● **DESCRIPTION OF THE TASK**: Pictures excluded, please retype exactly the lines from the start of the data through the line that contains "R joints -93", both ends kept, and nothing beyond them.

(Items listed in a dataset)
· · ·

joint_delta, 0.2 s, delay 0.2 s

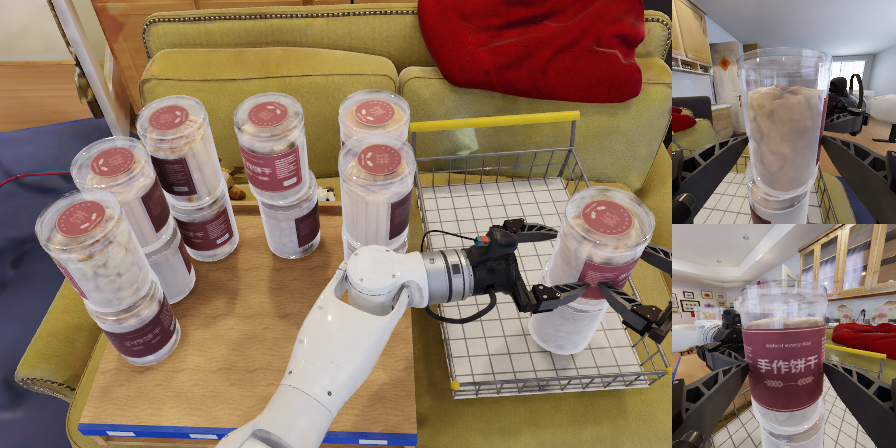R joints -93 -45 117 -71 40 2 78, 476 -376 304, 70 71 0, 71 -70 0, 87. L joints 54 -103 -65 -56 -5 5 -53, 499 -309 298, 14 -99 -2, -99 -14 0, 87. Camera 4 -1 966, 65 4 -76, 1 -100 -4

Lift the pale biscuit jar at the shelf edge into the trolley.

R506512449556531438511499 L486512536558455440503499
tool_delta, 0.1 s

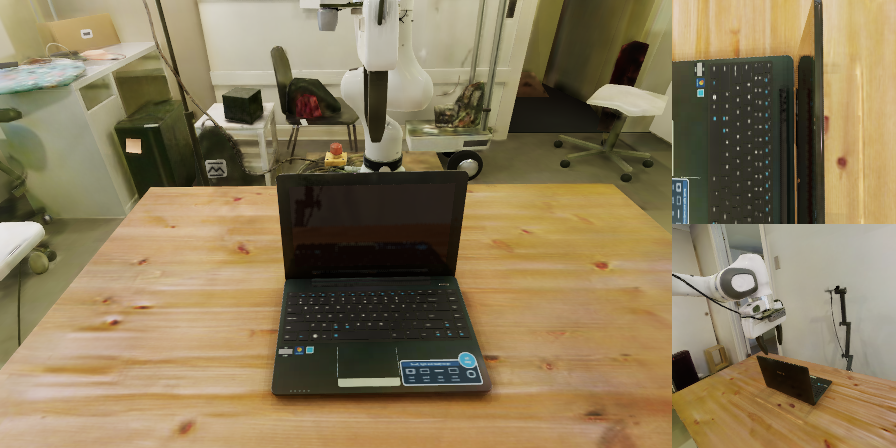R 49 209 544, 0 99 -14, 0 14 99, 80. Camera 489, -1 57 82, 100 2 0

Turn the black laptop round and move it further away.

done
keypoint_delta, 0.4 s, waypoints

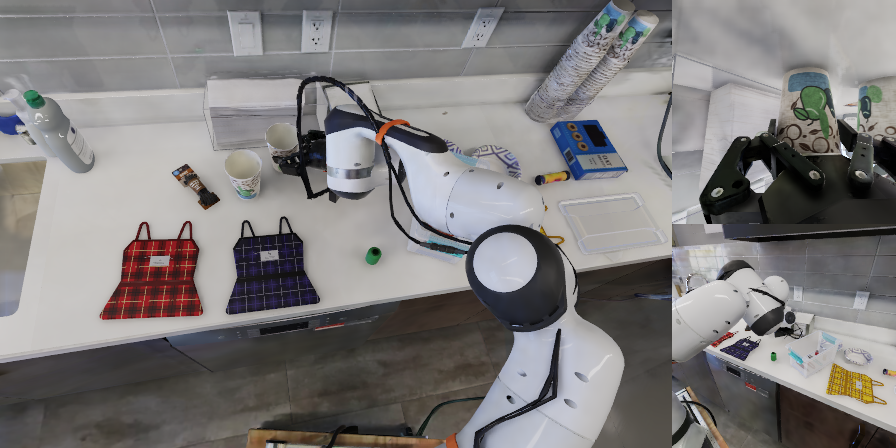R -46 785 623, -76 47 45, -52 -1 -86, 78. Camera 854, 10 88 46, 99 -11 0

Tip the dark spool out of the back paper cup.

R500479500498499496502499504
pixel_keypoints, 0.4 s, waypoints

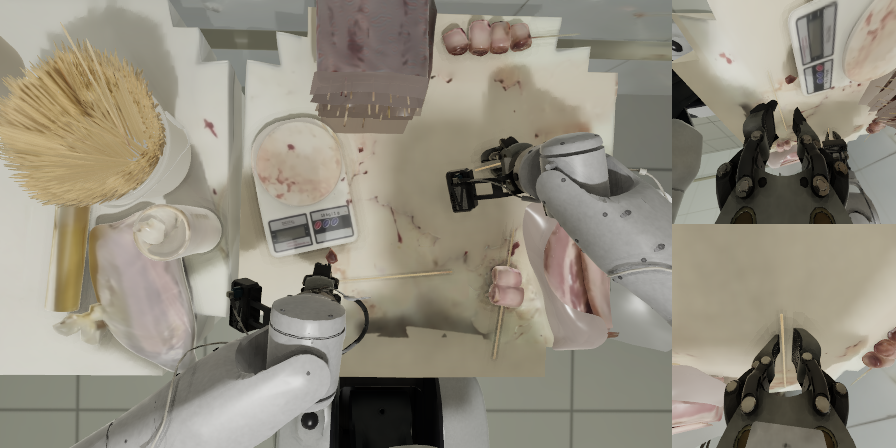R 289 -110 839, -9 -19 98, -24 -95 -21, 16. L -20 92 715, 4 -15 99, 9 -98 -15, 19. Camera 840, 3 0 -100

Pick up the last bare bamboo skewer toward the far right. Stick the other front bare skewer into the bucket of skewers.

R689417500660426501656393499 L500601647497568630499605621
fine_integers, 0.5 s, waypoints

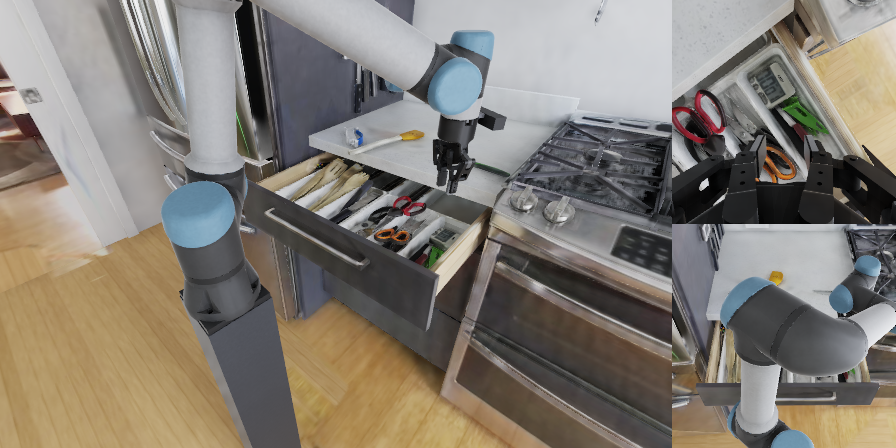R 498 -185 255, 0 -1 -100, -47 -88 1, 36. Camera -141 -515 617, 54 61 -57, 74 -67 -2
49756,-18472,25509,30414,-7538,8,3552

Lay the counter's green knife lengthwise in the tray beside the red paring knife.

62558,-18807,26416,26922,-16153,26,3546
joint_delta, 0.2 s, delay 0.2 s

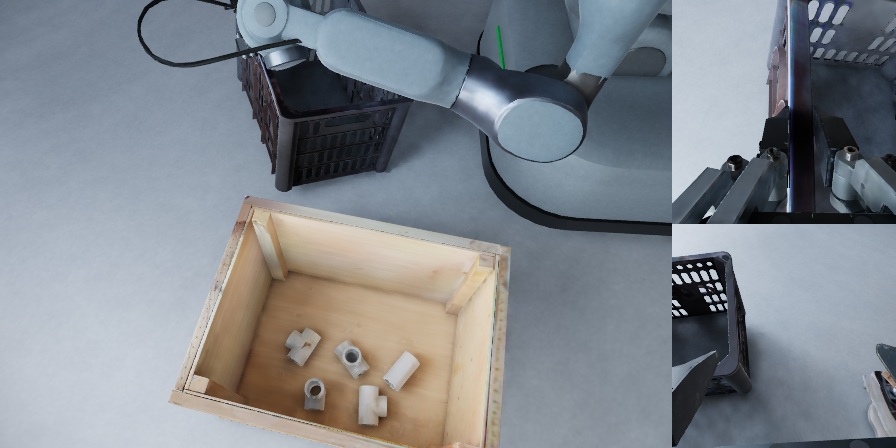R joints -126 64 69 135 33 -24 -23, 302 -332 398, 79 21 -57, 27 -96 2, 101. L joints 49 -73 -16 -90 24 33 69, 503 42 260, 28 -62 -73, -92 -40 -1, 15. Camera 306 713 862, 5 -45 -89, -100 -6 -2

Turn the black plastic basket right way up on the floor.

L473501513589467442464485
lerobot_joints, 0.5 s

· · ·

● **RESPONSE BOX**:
joint_delta, 0.2 s, delay 0.2 s

R joints -93 -45 117 -71 40 2 78, 476 -376 304, 70 71 0, 71 -70 0, 87. L joints 54 -103 -65 -56 -5 5 -53, 499 -309 298, 14 -99 -2, -99 -14 0, 87. Camera 4 -1 966, 65 4 -76, 1 -100 -4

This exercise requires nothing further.